Non-pharmaceutical interventions in the Brazilian state of Bahia have reduced transmission by 36%, but not enough to stop the outbreak, in a mathematical model that can be used for other low-resource settings in low and middle income countries.
The spread of COVID-19 from China to African countries was modelled, showing that 90% of imported cases arrived between January and February, before the first case detections.
A comparison of COVID-19 with other pneumonias found that SARS-CoV-2 infects alveolar macrophages, triggering an influx of T cells, interferon-gamma release, and further pro-inflammatory cytokines, leading to the hallmarks of severe disease.
Heparan sulfate was shown to be an attachment factor for SARS-CoV-2 infection in human lung cells and ex vivo lung tissue.
The pre-fusion conformation of the coronavirus spike protein was studied using cryo-EM.
An analysis of more than 26,000 viral genomes from the outbreak in the UK found that there were more than 1000 lineages circulating. The N501Y variant of SARS-CoV-2, a mutation seen in the UK, has now been identified in Italy, and genomics data suggests the mutation has been there since August.
A new, short isoform of ACE-2 was identified and shown to be upregulated in response to interferons and virus infection. This form lacks the binding site for SARS-CoV-2 and so will not contribute to susceptibility to infection.
Immunity in 188 COVID-19 cases was shown to be long lasting, with more abundant spike-specific memory B cells at 6 months than at 1 month, and remaining robust up to 8 months after infection.
An analysis of immunological and epidemiological data on COVID-19 suggests that as population immunity increases and primary exposure shifts to childhood, the disease will resemble a common cold. The authors caution that this would not be true of an emergent disease that is severe in children.
SARS-CoV-2 infection is detected by MDA5 and LGP2, activating the interferon response – although this response is delayed compared to other viruses.
There was an increase in out of hospital cardiac arrests in the Detroit area of Michigan during the early pandemic, with higher fatality rates, particularly in older individuals, Black people, and residents of nursing homes.
There was a dramatic drop in referrals for suspected colorectal cancer and colonoscopies in England in April 2020, which had recovered by October.

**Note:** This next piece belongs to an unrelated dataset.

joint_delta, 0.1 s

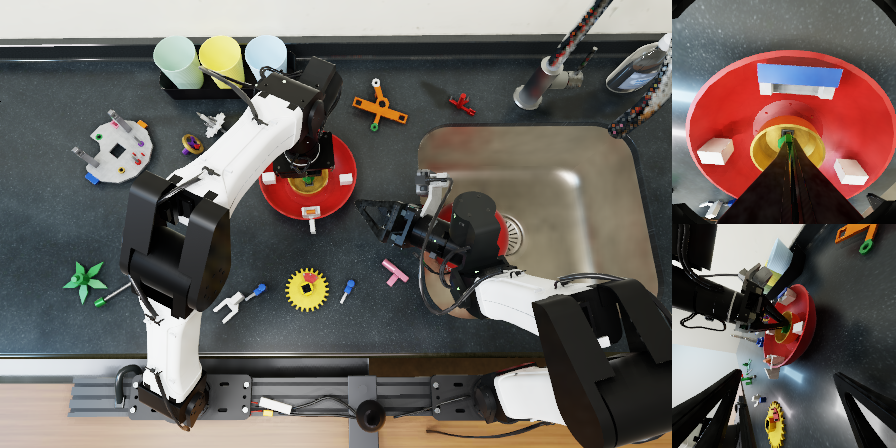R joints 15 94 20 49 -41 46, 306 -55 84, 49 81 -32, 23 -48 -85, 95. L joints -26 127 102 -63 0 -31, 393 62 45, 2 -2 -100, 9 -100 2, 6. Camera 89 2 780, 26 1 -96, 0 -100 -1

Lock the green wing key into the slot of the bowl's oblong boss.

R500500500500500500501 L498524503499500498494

However, over 3500 fewer people had been diagnosed with cancer than would be expected.
Similarly, there was a large drop in incidence of depression, anxiety, antidepressant prescribing, and self-harm in England in April 2020, with levels back to normal later in the year, which may lead to a spike in presentations in 2021.
At 6 months after infection, many COVID-19 survivors continued to have symptoms, mainly fatigue, muscle weakness, sleep difficulties, and anxiety or depression, known as “long COVID”. Delirium or acute brain dysfunction was common and prolonged in critically ill COVID-19 patients who received mechanical ventilation.
Compared with influenza, COVID-19 patients had a higher risk of organ dysfunction and death, especially in those over 75 years of age, those of black race, and people with obesity, diabetes, or chronic kidney disease.